This entry in Naxos' Deutsche-Schubert-Lied edition is a novel idea; gathering the various settings Schubert made of minor Sturm und Drang writers. In this case, "minor" means poets like Johann Gottfried Herder, Ossian (a non-person, an alleged ancient that was the alter ego of Scots poet James Macpherson), Friedrich Heinrich Jacobi, and the like rather than the leading light of the movement, Johann Wolfgang von Goethe, whose Schubert lieder have been collected numerous times in other packages. This disc contains what Schubert's friends thought to be his earliest song, the massive lied Hagars Klage, D. 5 ("Hagar's Lament"); going to the first volume of the published Schubert lieder edition one encounters it very early, and as it goes on for page after page one wonders if there isn't some sort of printer's mistake.
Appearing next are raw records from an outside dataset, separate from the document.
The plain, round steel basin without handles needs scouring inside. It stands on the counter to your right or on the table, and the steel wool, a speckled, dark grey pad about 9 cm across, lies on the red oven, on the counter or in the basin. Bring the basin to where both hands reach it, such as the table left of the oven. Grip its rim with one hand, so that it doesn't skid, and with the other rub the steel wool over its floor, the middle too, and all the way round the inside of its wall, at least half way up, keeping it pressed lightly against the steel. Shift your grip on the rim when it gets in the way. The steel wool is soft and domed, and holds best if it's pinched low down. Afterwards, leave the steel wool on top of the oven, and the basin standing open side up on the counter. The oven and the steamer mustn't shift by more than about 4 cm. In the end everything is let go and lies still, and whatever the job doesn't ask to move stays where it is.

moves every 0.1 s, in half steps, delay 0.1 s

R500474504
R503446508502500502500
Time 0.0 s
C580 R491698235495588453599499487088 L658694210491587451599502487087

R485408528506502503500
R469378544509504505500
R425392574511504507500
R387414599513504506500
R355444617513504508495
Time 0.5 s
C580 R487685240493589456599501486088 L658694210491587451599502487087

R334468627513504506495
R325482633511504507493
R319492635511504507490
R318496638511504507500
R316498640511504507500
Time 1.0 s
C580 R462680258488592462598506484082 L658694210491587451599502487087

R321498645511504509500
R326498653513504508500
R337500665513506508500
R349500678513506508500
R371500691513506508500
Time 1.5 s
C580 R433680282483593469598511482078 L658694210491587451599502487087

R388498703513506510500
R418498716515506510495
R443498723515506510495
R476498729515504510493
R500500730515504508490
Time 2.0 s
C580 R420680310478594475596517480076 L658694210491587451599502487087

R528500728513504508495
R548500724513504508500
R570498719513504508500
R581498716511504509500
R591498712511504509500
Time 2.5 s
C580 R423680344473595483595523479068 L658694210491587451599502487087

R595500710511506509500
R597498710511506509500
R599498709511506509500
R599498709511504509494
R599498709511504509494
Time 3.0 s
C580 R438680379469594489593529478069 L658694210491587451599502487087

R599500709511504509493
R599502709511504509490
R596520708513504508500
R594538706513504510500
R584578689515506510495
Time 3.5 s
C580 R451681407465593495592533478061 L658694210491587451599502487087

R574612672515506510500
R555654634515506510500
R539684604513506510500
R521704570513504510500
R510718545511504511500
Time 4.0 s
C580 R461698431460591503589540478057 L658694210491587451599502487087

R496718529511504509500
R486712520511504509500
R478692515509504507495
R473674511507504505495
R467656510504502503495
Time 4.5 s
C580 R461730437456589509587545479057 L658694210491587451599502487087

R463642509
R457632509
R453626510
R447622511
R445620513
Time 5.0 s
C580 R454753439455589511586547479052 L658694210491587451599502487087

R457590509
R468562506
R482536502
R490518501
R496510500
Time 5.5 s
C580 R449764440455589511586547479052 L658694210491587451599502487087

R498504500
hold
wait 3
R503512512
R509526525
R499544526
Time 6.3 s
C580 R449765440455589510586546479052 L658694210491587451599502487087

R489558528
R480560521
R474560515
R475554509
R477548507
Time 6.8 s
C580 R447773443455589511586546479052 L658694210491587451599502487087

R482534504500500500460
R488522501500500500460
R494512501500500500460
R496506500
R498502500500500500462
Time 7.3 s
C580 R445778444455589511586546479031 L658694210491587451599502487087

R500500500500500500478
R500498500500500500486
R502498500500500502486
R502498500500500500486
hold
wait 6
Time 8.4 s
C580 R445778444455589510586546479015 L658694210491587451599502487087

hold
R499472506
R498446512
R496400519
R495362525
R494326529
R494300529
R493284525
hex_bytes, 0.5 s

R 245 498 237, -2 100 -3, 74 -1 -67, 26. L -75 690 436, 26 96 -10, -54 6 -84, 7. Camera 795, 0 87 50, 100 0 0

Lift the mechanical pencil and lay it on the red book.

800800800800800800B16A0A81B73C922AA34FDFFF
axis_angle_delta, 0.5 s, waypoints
Lasting over 15 minutes, it's like a little opera and was written when Schubert was 14; usefully, the Johann Rudolf Zumsteeg work -- itself clocking in at 10 minutes -- on which Schubert modeled this early effort, is likewise included. Not every Sturm und Drang poet Schubert set brought out the full extent of his originality; there are songs here that fit comfortably within their era and represent a sort of Schubert on automatic pilot mode; still better than most, if not all, of his contemporaries, however! Nevertheless, the great songs here -- In der Mitternacht, D. 464 ("At Midnight") and Grablied auf einen Soldaten, D. 454 ("Epitaph for a Soldier") -- do stand out from the rest and provide an occasional peak to what overall is a very pleasant and listenable valley of Schubert's creativity. There is something strangely addictive about this album; the singing -- by soprano
Caroline Melzer and bass Konstantin Wolff, sometimes in tandem -- is consistently good, and one can listen again and again without growing tired of
Schubert: Sturm und Drang Poets or feeling that its resources are exhausted after a listen or two. That is part of Schubert's genius; even works that he didn't necessarily put every creative sinew into remain in some way captivating, and Naxos has done well in transmitting his capabilities in this respect.